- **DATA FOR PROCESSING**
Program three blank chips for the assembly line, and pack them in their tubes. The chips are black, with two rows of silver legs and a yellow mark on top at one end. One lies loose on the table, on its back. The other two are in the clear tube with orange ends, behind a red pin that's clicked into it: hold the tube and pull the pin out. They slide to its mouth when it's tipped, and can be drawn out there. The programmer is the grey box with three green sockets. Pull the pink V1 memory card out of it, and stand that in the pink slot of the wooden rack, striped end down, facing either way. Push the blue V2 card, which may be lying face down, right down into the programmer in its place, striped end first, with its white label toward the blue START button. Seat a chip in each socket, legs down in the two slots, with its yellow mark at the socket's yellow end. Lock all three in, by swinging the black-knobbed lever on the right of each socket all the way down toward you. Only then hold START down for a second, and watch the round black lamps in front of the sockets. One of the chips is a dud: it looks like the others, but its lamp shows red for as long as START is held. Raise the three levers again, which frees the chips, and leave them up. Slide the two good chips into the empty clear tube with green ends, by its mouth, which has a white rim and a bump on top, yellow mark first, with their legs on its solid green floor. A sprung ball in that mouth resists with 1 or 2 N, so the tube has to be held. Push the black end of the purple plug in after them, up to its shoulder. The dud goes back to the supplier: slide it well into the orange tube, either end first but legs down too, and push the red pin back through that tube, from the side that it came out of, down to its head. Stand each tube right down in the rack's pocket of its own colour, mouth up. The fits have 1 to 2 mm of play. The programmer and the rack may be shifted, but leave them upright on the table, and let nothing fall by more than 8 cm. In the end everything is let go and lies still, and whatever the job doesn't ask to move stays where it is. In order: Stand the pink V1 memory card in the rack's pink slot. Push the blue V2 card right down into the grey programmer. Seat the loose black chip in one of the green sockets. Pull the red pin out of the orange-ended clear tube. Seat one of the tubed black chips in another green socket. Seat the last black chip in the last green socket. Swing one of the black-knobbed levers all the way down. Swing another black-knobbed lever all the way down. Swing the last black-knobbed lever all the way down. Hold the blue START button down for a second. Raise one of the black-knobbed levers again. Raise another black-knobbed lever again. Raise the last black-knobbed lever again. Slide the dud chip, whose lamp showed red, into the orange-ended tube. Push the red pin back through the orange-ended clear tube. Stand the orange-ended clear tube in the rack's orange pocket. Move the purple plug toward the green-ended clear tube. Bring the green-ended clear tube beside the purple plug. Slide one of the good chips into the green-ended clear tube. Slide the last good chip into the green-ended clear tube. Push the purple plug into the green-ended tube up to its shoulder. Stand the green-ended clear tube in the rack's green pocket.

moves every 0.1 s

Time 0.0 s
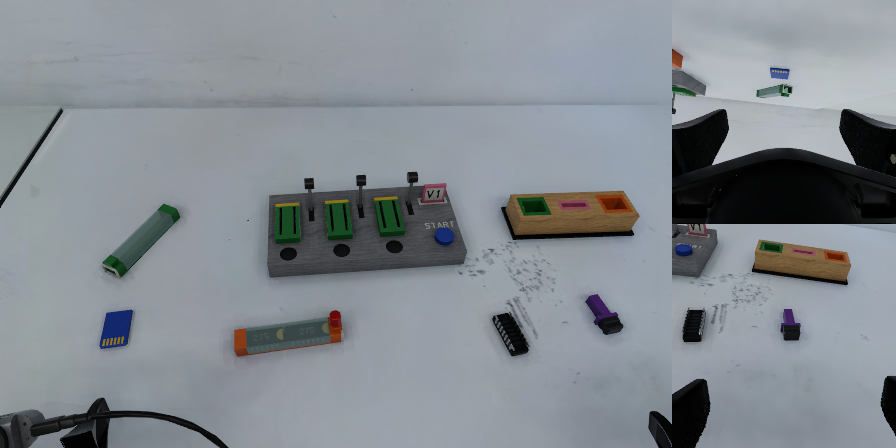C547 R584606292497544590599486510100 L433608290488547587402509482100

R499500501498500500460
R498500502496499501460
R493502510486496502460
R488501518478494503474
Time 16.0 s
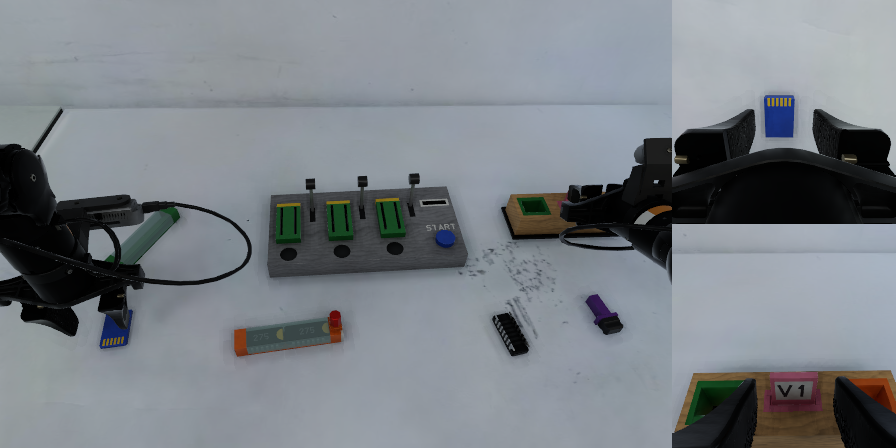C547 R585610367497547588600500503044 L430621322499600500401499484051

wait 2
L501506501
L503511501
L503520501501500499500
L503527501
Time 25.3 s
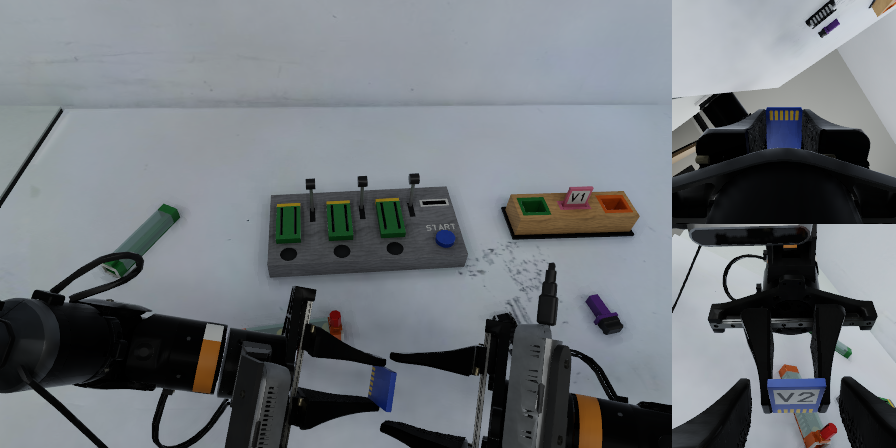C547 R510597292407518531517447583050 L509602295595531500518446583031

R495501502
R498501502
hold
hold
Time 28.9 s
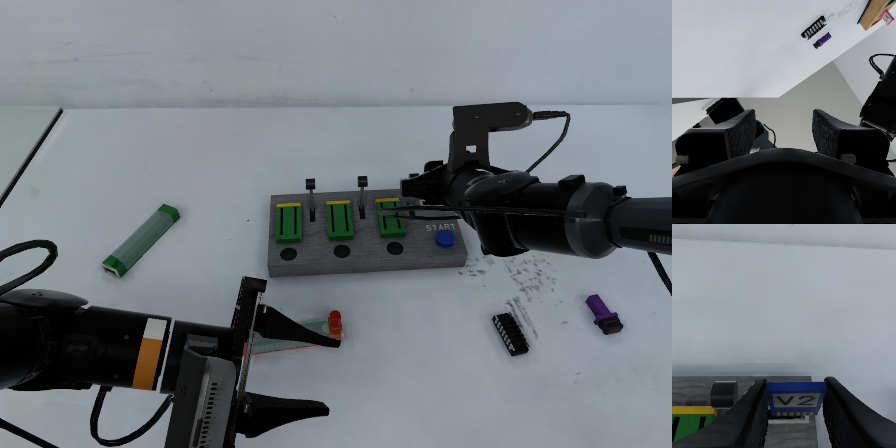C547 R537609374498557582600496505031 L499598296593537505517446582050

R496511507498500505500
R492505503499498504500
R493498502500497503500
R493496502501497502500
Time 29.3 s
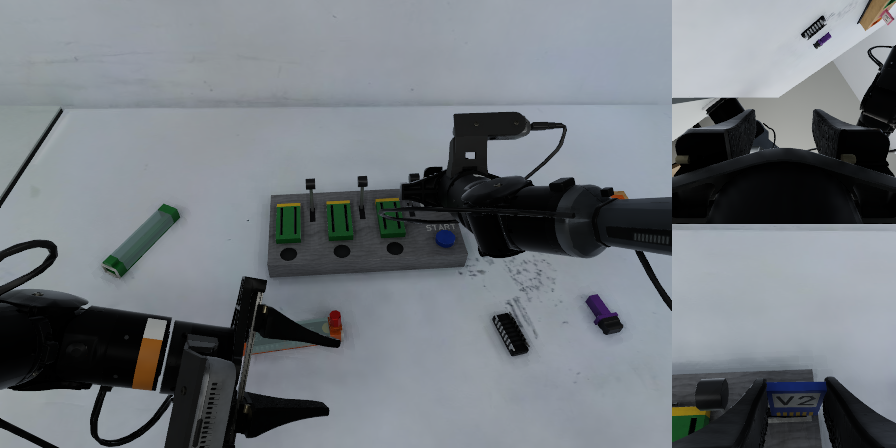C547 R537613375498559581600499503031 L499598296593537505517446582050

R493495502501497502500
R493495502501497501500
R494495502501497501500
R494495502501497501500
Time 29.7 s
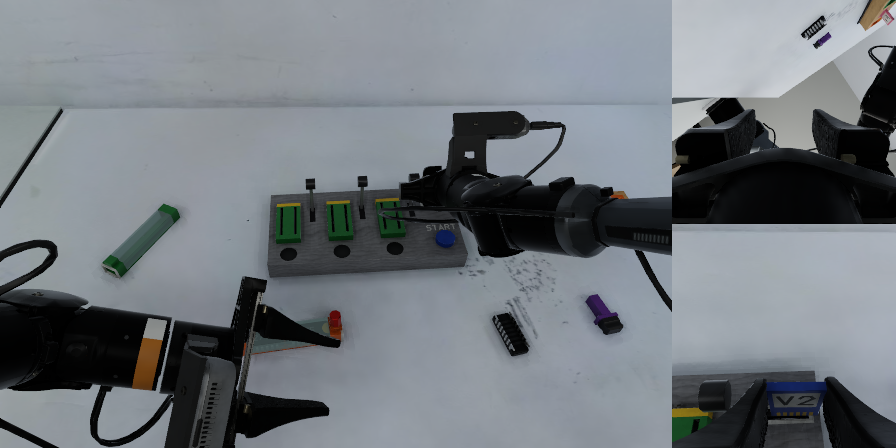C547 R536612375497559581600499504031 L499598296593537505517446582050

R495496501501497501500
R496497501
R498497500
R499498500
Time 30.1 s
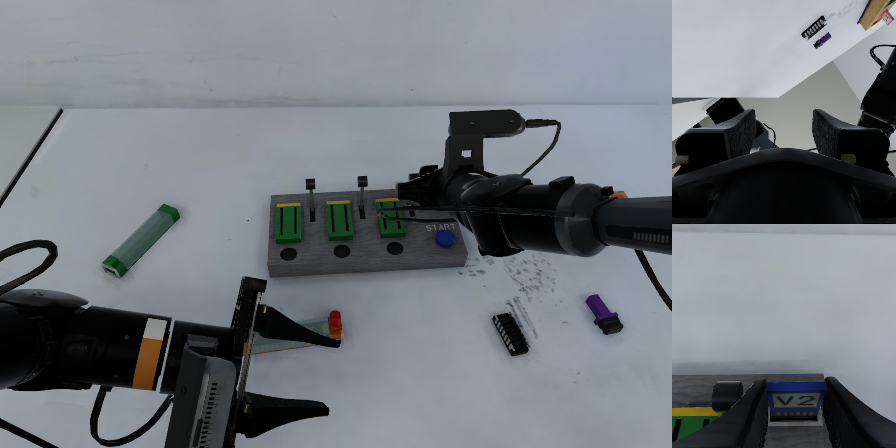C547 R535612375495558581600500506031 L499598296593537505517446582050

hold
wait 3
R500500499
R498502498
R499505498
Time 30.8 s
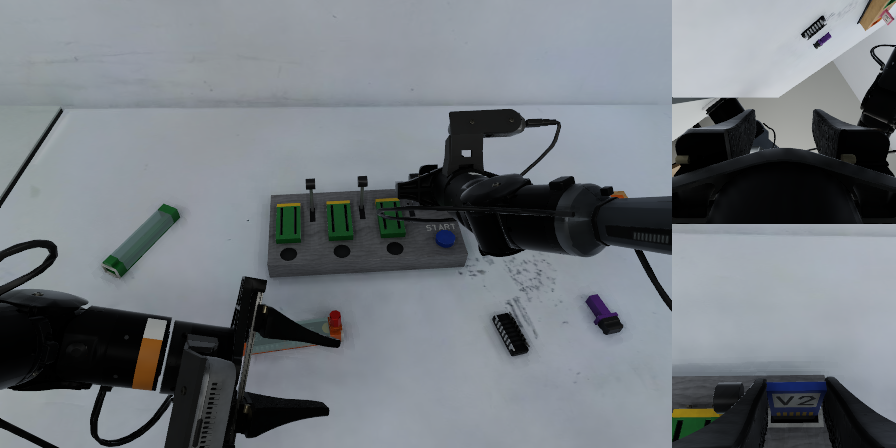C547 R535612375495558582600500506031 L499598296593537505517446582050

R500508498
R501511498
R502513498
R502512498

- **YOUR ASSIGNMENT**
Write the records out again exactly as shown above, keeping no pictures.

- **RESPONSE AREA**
Program three blank chips for the assembly line, and pack them in their tubes. The chips are black, with two rows of silver legs and a yellow mark on top at one end. One lies loose on the table, on its back. The other two are in the clear tube with orange ends, behind a red pin that's clicked into it: hold the tube and pull the pin out. They slide to its mouth when it's tipped, and can be drawn out there. The programmer is the grey box with three green sockets. Pull the pink V1 memory card out of it, and stand that in the pink slot of the wooden rack, striped end down, facing either way. Push the blue V2 card, which may be lying face down, right down into the programmer in its place, striped end first, with its white label toward the blue START button. Seat a chip in each socket, legs down in the two slots, with its yellow mark at the socket's yellow end. Lock all three in, by swinging the black-knobbed lever on the right of each socket all the way down toward you. Only then hold START down for a second, and watch the round black lamps in front of the sockets. One of the chips is a dud: it looks like the others, but its lamp shows red for as long as START is held. Raise the three levers again, which frees the chips, and leave them up. Slide the two good chips into the empty clear tube with green ends, by its mouth, which has a white rim and a bump on top, yellow mark first, with their legs on its solid green floor. A sprung ball in that mouth resists with 1 or 2 N, so the tube has to be held. Push the black end of the purple plug in after them, up to its shoulder. The dud goes back to the supplier: slide it well into the orange tube, either end first but legs down too, and push the red pin back through that tube, from the side that it came out of, down to its head. Stand each tube right down in the rack's pocket of its own colour, mouth up. The fits have 1 to 2 mm of play. The programmer and the rack may be shifted, but leave them upright on the table, and let nothing fall by more than 8 cm. In the end everything is let go and lies still, and whatever the job doesn't ask to move stays where it is. In order: Stand the pink V1 memory card in the rack's pink slot. Push the blue V2 card right down into the grey programmer. Seat the loose black chip in one of the green sockets. Pull the red pin out of the orange-ended clear tube. Seat one of the tubed black chips in another green socket. Seat the last black chip in the last green socket. Swing one of the black-knobbed levers all the way down. Swing another black-knobbed lever all the way down. Swing the last black-knobbed lever all the way down. Hold the blue START button down for a second. Raise one of the black-knobbed levers again. Raise another black-knobbed lever again. Raise the last black-knobbed lever again. Slide the dud chip, whose lamp showed red, into the orange-ended tube. Push the red pin back through the orange-ended clear tube. Stand the orange-ended clear tube in the rack's orange pocket. Move the purple plug toward the green-ended clear tube. Bring the green-ended clear tube beside the purple plug. Slide one of the good chips into the green-ended clear tube. Slide the last good chip into the green-ended clear tube. Push the purple plug into the green-ended tube up to its shoulder. Stand the green-ended clear tube in the rack's green pocket.

moves every 0.1 s

Time 0.0 s
C547 R584606292497544590599486510100 L433608290488547587402509482100

R499500501498500500460
R498500502496499501460
R493502510486496502460
R488501518478494503474
Time 16.0 s
C547 R585610367497547588600500503044 L430621322499600500401499484051

wait 2
L501506501
L503511501
L503520501501500499500
L503527501
Time 25.3 s
C547 R510597292407518531517447583050 L509602295595531500518446583031

R495501502
R498501502
hold
hold
Time 28.9 s
C547 R537609374498557582600496505031 L499598296593537505517446582050

R496511507498500505500
R492505503499498504500
R493498502500497503500
R493496502501497502500
Time 29.3 s
C547 R537613375498559581600499503031 L499598296593537505517446582050

R493495502501497502500
R493495502501497501500
R494495502501497501500
R494495502501497501500
Time 29.7 s
C547 R536612375497559581600499504031 L499598296593537505517446582050

R495496501501497501500
R496497501
R498497500
R499498500
Time 30.1 s
C547 R535612375495558581600500506031 L499598296593537505517446582050

hold
wait 3
R500500499
R498502498
R499505498
Time 30.8 s
C547 R535612375495558582600500506031 L499598296593537505517446582050

R500508498
R501511498
R502513498
R502512498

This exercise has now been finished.